Overview
Wolffish can convert any video file to MP3 audio in a single prompt. Drop in a video, tell it what you want, and the built-in ffmpeg capability handles the rest — no manual command-line work, no external tools.
Video Walkthrough
Setup
Required
- Wolffish installed and running
- DeepSeek V4 Pro API key — configured in Settings > Models. This workflow is simple enough that any model works, but DeepSeek V4 Pro is recommended — it handles the ffmpeg flag translation reliably at the lowest cost.
- FFmpeg — the agent checks for it automatically via
ffmpeg_check and offers to install it via ffmpeg_install if it’s missing. If you want to pre-install it yourself: brew install ffmpeg (macOS), sudo apt install ffmpeg (Linux), or choco install ffmpeg (Windows).
No Permissions Needed
This workflow uses shell execution and the ffmpeg capability only. No computer-use, no browser, no screen recording, no macOS permissions.
The Prompt
Attach your video file to the conversation, then send:
Convert this video to MP3 audio. Use high quality (192kbps).

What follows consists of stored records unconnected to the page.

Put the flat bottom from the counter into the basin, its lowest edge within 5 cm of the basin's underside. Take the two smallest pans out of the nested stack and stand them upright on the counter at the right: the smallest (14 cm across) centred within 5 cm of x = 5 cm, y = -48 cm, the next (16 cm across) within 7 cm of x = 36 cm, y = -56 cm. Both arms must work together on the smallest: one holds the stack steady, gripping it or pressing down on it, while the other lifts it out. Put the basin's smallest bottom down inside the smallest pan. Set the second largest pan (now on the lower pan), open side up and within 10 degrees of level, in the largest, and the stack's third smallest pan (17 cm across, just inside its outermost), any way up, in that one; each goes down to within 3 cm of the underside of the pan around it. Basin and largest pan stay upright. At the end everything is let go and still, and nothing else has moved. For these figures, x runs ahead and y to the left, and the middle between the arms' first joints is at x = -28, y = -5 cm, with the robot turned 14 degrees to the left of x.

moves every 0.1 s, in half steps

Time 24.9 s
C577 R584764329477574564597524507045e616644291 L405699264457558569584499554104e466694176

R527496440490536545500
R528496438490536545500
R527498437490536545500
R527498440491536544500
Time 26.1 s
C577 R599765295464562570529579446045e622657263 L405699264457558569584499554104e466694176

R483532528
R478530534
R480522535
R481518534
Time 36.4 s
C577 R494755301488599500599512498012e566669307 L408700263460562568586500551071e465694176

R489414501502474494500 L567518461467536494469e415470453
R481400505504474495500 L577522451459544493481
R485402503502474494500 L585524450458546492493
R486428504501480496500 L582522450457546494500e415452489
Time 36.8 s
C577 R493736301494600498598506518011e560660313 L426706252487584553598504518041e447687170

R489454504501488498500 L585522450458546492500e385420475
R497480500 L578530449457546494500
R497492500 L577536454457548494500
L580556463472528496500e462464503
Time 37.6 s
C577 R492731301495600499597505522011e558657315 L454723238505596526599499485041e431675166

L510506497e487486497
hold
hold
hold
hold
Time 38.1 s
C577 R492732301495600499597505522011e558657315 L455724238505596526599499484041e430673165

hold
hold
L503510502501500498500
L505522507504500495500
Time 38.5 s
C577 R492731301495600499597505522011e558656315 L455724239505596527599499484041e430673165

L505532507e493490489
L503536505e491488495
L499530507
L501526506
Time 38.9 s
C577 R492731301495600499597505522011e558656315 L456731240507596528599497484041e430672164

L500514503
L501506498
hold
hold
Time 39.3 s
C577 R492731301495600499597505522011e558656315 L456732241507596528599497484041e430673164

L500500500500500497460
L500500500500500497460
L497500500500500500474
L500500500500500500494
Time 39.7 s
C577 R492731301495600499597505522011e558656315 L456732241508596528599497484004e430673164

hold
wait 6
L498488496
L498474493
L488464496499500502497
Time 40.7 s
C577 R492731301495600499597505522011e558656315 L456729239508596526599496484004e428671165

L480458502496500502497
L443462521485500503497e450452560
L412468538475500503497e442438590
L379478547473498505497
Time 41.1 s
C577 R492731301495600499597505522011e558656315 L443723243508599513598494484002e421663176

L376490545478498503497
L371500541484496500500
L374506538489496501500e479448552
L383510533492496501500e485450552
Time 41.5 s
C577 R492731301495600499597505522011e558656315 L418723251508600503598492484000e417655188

Save it to the workspace folder with the same filename but
.mp3 extension.
That’s it. The agent handles the rest.
Variations
Adjust the prompt to get exactly what you need:
| What You Want | Prompt |
|---|
| Lower file size | Convert this video to MP3 at 128kbps |
| Highest quality | Convert this video to MP3 at 320kbps |
| Just a clip | Extract audio from 1:30 to 3:45 as MP3 |
| Custom filename | Convert to MP3 and save as podcast-episode-12.mp3 |
| Different format | Convert this video to WAV or Convert to FLAC |
| Batch convert | Convert all .mp4 files in the workspace folder to MP3 |
How It Works
- The agent receives the attached video file.
- It calls
ffmpeg_check to verify ffmpeg is installed.
- If missing, it calls
ffmpeg_install to install it via your system’s package manager.
- It calls
ffmpeg_run with the appropriate arguments — something like:
-i input-video.mp4 -vn -acodec libmp3lame -ab 192k output-audio.mp3
- The converted MP3 appears in your workspace folder.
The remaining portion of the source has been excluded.